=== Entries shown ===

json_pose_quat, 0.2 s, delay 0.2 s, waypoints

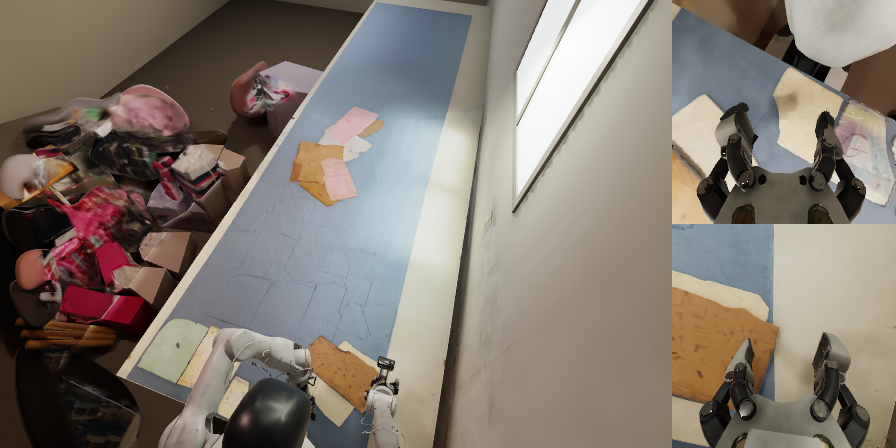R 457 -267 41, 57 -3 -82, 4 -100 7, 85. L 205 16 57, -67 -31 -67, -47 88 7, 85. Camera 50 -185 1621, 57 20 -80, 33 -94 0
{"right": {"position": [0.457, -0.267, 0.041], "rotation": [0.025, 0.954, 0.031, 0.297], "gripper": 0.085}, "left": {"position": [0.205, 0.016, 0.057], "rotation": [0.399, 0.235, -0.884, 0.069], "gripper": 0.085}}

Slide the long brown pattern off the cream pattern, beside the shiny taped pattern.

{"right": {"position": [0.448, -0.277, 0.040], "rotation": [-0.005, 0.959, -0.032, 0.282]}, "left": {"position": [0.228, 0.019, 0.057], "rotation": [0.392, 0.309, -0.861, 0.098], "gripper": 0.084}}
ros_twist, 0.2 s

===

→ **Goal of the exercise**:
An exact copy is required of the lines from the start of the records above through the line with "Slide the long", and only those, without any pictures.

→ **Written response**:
json_pose_quat, 0.2 s, delay 0.2 s, waypoints

R 457 -267 41, 57 -3 -82, 4 -100 7, 85. L 205 16 57, -67 -31 -67, -47 88 7, 85. Camera 50 -185 1621, 57 20 -80, 33 -94 0
{"right": {"position": [0.457, -0.267, 0.041], "rotation": [0.025, 0.954, 0.031, 0.297], "gripper": 0.085}, "left": {"position": [0.205, 0.016, 0.057], "rotation": [0.399, 0.235, -0.884, 0.069], "gripper": 0.085}}

Slide the long brown pattern off the cream pattern, beside the shiny taped pattern.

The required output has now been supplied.